There has been much written about Obama's use of the word "random" to describe the attack on the Hyper Cacher supermarket outside Paris, and his spokespersons' defense of that characterization. While asserting that the Hyper Cacher is not a manifestation of Jew-hatred is clearly a major offense, it would be worth taking a look at what the word "random" means before asserting that that is the meaning of the word in this particular instance.

It would be helpful to illustrate the possible meanings with some hypothetical examples. Suppose Hamas were to launch a salvo of rockets going north-northeast from Gaza in a manner that they could land in Qalqiliya as easily as they could land in Petach Tikva. Now suppose Hamas put controls on the guidance systems to make sure that they land in Petach Tikva and not in Qalqiliya. Now suppose that Hamas instead of launching rockets north-northeast from Gaza were to launch mortars at an IDF convoy preparing to invade Gaza. Which if any of those scenarios are "random?" For two of the three, the answer is unambiguous. If Hamas were to be unconcerned whether the rockets landed in Petach Tikva or Qalqiliya, it would be a completely random act and a mortar attack on an invading convoy is clearly not a random act. However, the rocket attack at Petach Tikva sparing Qalqiliya has a random element and a non-random element. I would maintain that the randomness of the indiscriminate attack on Israeli nationals would be more significant than the efforts to spare Qalqiliya. Furthermore, it is this randomness that would contribute to making such an attack a war crime.

Returning to Hyper Cacher, while the attack was discriminating in its target among Frenchmen, it was not discriminating in its target among Jews. An example of a discriminating target among Jews would be an office of the Hebron Fund, a group that promotes activities that the Very Serious People of the world arrogantly say "legitimately" grieves the Arab world. By selecting the non-discriminating target, the attackers introduced some degree of randomness to their act, and that randomness exacerbates their crime.

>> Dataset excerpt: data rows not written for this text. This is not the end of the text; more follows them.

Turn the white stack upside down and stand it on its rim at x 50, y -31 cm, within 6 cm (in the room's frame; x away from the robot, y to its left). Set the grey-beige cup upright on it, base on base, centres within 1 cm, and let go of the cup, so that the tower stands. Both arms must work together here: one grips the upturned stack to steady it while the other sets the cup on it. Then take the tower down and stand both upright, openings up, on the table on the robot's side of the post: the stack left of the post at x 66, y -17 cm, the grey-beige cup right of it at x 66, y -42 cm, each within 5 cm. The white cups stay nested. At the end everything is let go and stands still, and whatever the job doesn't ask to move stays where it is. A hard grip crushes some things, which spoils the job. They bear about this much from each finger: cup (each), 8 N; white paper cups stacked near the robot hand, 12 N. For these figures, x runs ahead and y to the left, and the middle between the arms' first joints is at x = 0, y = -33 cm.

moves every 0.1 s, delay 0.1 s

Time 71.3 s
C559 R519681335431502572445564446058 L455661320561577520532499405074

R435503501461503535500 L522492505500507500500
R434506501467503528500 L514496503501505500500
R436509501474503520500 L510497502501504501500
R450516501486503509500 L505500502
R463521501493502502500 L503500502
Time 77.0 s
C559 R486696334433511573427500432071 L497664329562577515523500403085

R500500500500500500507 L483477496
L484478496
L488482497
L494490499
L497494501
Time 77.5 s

The above description only states a possible meaning for Obama's use of the word "random." From just the speech in which he used that term, one could not tell whether the meaning was that the attackers intended to kill Jews and didn't care anything else about the victims or that they attacked a random supermarket that happened to be kosher. Obama does have a record of being blasé about Islamic radicalism, a record that would induce people to leap at the second meaning. However, before the speech in which he described the act as "random," he did describe it as anti-semitic, which would mean either he was retracting his initial statement or he intended the first meaning. If that was his intent, it was not the first time he made this type of gaffe.